Currently, @secrets supports only AWS Secrets Manager. Contact us on Metaflow support Slack if you are interested in using another secrets manager.

Basic usage

This video gives a one-minute overview of how to store a secret and access it in Metaflow (no sound):


The secrets manager stores secrets as a set of key-value pairs that are identified by a name. Given a name, the @secrets decorator fetches the key-value pairs - assuming your IAM user is allowed to read the secret - and exposes them through environment variables.

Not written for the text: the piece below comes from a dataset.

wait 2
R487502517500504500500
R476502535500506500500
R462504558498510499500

Here is the simple example featured in the video:

from metaflow import FlowSpec, step, secrets
import os

class SecretFlow(FlowSpec):

@secrets(sources=['metaflow-example-password'])
@step
def start(self):
print("Here's the password:", os.environ['password'])
self.next(self.end)

@step
def end(self):
pass

if __name__ == '__main__':
SecretFlow()

In this case, metaflow-example-password is the name of the secret which contains a key password. The sources attribute, which defines the secret sources, could contain multiple names, in which case the union of all secret sets is exposed through environment variables.

Configuring a secrets backend

To use @secrets, you need to inform Metaflow which secrets manager you want to use. Currently, the choice is easy since the only supported backend is AWS Secrets Manager.

Make sure your Metaflow configuration contains the following line:

"METAFLOW_DEFAULT_SECRETS_BACKEND_TYPE": "aws-secrets-manager"

Defining secrets on the command line

Note that you can define @secrets on the command line using the --with option like any other decorator. This comes especially handy when moving between prototype and production: For instance, you can access a different database during development and production.

Consider this example that connects to a Postgres database:

from metaflow import FlowSpec, step, secrets
import os
from psycopg import connect

class DBFlow(FlowSpec):

@step
def start(self):
with connect(user=os.environ['DB_USER'],
password=os.environ['DB_PASSWORD'],
dbname=os.environ['DB_NAME'],
host=os.environ['DB_HOST']) as conn:

with conn.cursor() as cur:
cur.execute("SELECT * FROM data")
print(cur.fetchall())

self.next(self.end)

@step
def end(self):
pass

if __name__ == '__main__':
DBFlow()

During development, you can run the flow locally, maybe reading credentials to a local database from environment variables - no need to use a secrets manager during early prototyping.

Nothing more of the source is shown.